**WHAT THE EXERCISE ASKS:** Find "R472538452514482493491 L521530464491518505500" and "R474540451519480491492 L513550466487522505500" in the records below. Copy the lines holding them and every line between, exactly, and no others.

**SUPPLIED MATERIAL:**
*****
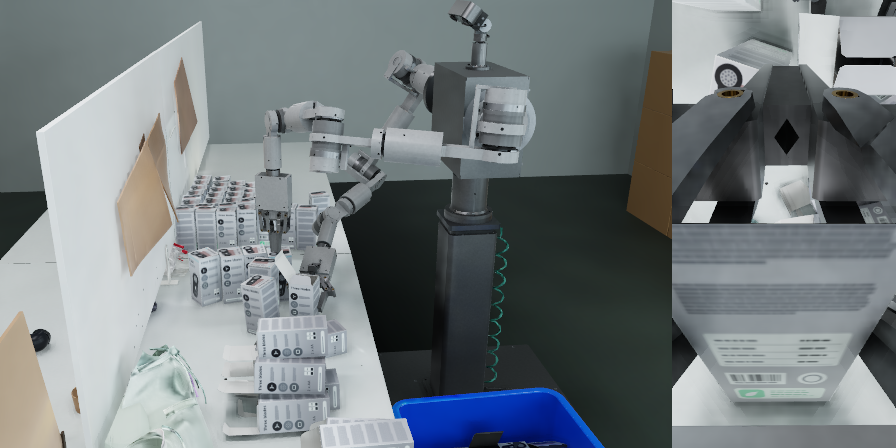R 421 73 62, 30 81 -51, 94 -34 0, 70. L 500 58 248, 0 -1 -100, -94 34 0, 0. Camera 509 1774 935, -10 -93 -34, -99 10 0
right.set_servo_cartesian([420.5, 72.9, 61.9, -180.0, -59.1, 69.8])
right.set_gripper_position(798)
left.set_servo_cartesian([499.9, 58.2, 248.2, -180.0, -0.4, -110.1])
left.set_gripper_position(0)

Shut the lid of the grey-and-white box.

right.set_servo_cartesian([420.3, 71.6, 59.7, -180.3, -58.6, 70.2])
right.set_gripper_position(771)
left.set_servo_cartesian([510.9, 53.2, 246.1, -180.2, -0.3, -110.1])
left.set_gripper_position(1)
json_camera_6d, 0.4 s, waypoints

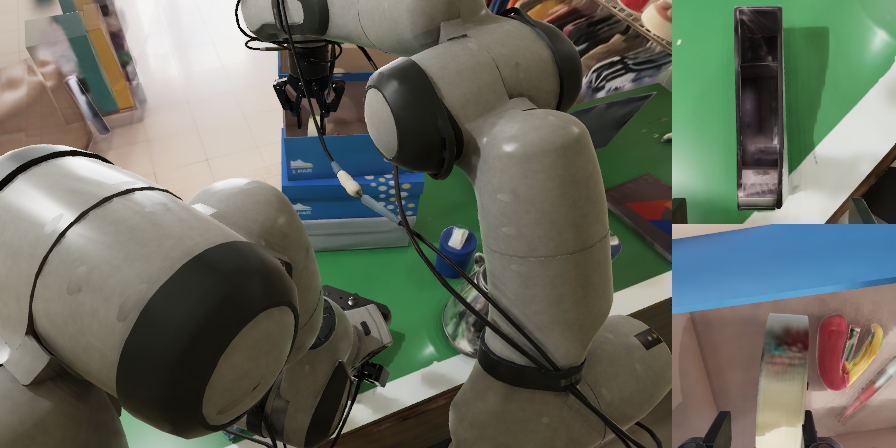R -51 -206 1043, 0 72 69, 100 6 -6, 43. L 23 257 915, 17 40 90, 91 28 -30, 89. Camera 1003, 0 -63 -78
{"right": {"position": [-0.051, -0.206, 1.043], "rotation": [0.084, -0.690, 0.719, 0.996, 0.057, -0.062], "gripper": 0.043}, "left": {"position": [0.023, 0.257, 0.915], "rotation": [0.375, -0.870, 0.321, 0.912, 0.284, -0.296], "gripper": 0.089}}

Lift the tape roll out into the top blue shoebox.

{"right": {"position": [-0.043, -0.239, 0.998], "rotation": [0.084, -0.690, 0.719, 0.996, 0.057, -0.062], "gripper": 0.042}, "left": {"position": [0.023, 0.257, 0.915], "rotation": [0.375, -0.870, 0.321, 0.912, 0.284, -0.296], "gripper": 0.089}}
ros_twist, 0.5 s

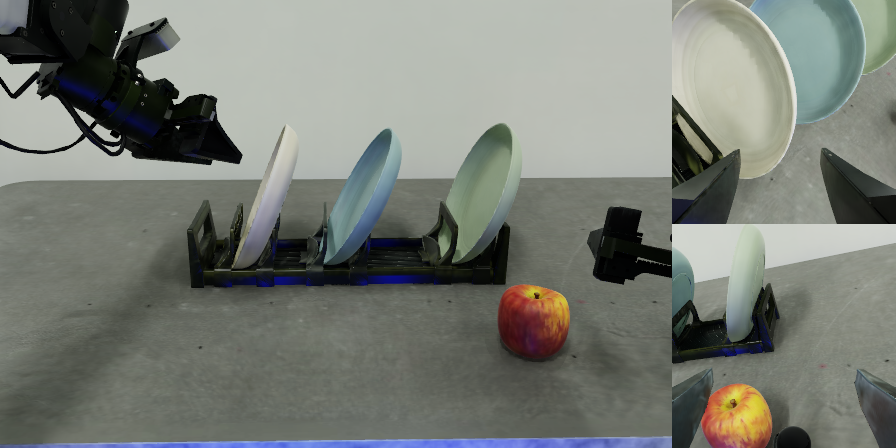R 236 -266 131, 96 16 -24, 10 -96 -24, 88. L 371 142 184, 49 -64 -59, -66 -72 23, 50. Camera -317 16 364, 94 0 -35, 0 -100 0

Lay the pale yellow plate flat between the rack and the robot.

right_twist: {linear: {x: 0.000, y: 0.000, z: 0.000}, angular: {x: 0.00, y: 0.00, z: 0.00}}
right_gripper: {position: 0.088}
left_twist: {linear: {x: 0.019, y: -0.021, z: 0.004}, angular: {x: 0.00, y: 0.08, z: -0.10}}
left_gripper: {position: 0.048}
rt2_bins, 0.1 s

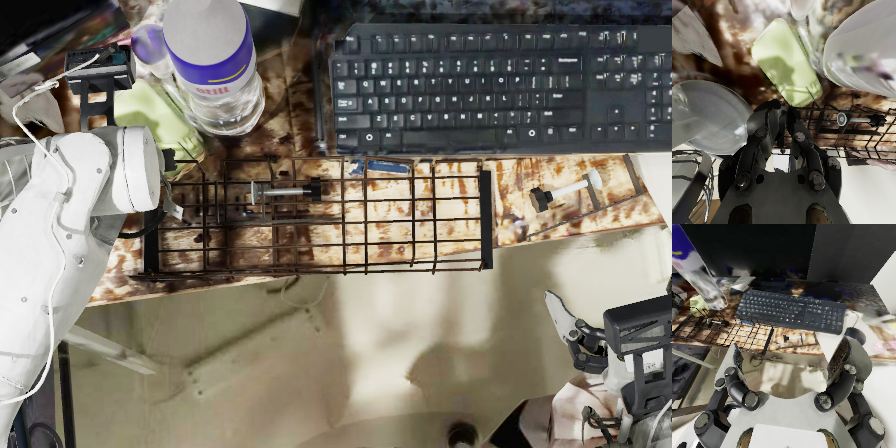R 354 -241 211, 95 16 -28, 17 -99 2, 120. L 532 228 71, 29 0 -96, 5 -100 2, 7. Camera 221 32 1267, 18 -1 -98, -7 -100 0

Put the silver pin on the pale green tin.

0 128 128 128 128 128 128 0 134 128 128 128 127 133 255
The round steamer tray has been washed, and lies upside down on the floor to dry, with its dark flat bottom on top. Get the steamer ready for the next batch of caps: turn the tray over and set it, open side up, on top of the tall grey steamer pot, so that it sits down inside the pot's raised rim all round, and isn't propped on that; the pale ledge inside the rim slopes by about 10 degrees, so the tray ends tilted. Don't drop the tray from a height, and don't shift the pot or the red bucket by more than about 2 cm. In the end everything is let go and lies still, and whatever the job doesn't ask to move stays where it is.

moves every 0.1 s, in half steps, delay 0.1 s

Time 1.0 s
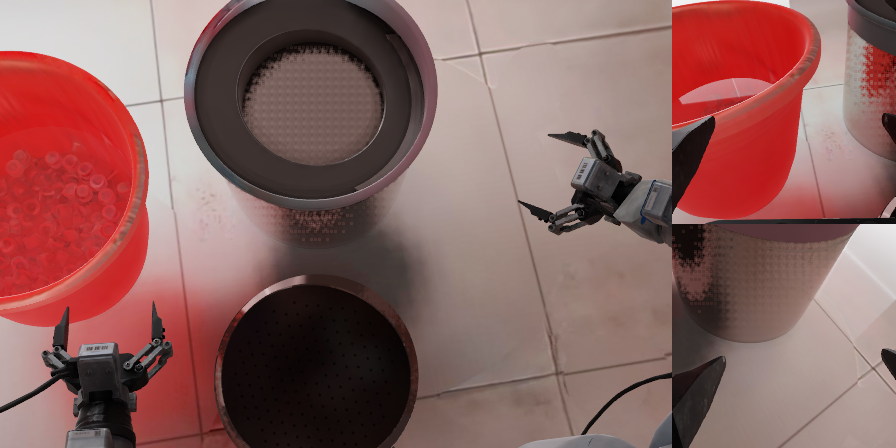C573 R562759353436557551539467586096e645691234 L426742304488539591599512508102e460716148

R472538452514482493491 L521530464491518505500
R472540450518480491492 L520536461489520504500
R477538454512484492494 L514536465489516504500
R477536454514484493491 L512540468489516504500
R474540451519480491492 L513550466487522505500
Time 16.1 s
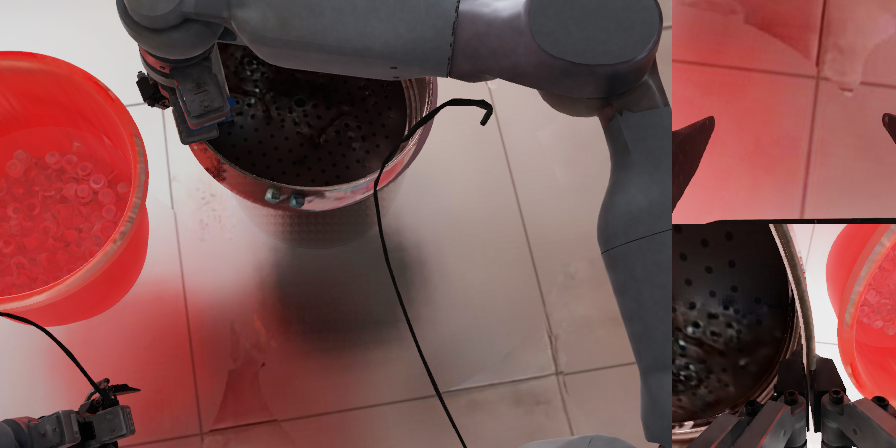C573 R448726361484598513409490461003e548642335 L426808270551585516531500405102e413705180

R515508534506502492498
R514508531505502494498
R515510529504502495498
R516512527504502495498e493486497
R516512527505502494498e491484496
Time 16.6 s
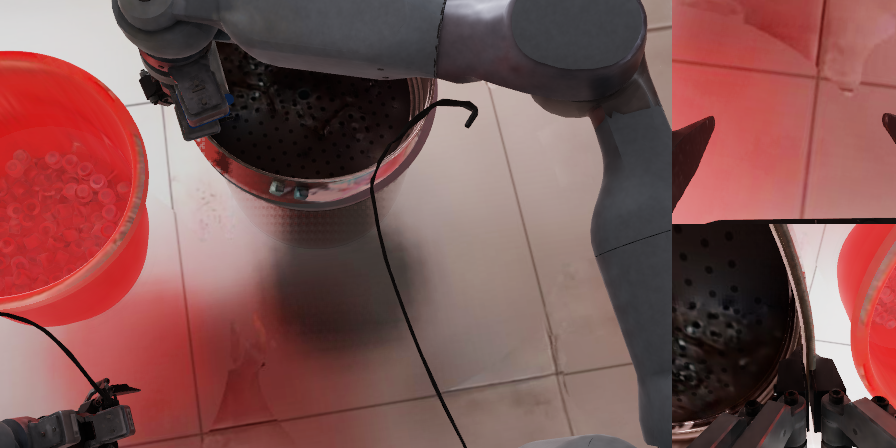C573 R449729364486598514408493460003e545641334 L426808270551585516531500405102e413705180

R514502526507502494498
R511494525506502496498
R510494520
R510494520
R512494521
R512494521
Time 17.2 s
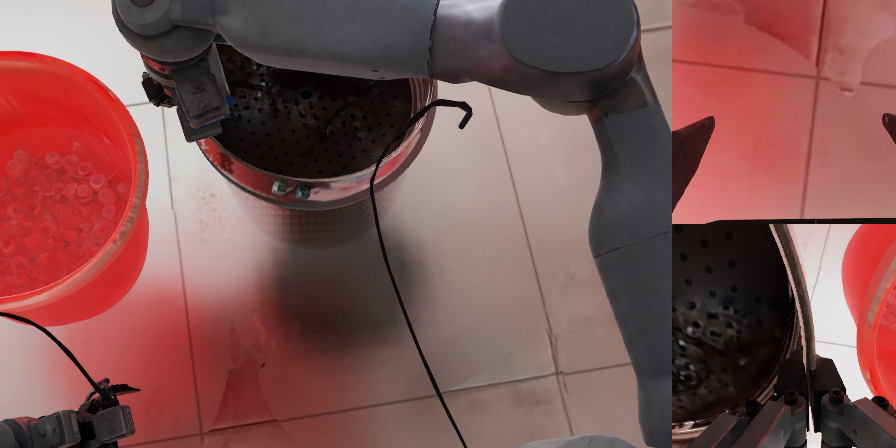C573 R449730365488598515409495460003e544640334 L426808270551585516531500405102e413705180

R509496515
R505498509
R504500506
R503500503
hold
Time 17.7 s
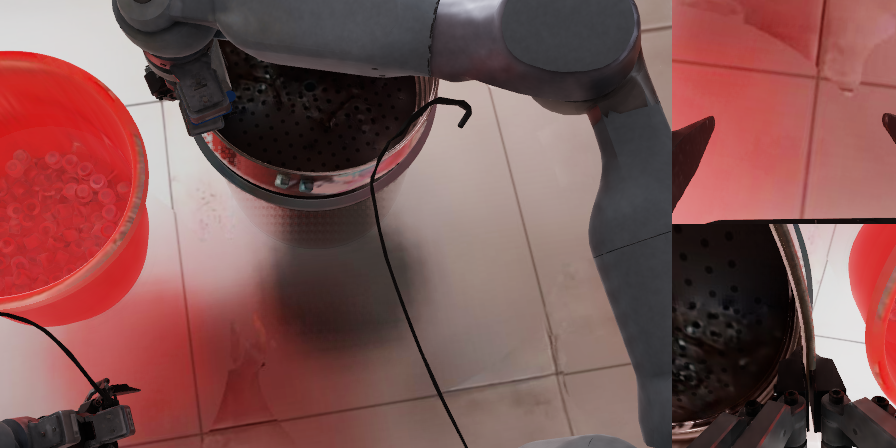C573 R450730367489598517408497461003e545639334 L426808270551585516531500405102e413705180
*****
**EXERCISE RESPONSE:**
R472538452514482493491 L521530464491518505500
R472540450518480491492 L520536461489520504500
R477538454512484492494 L514536465489516504500
R477536454514484493491 L512540468489516504500
R474540451519480491492 L513550466487522505500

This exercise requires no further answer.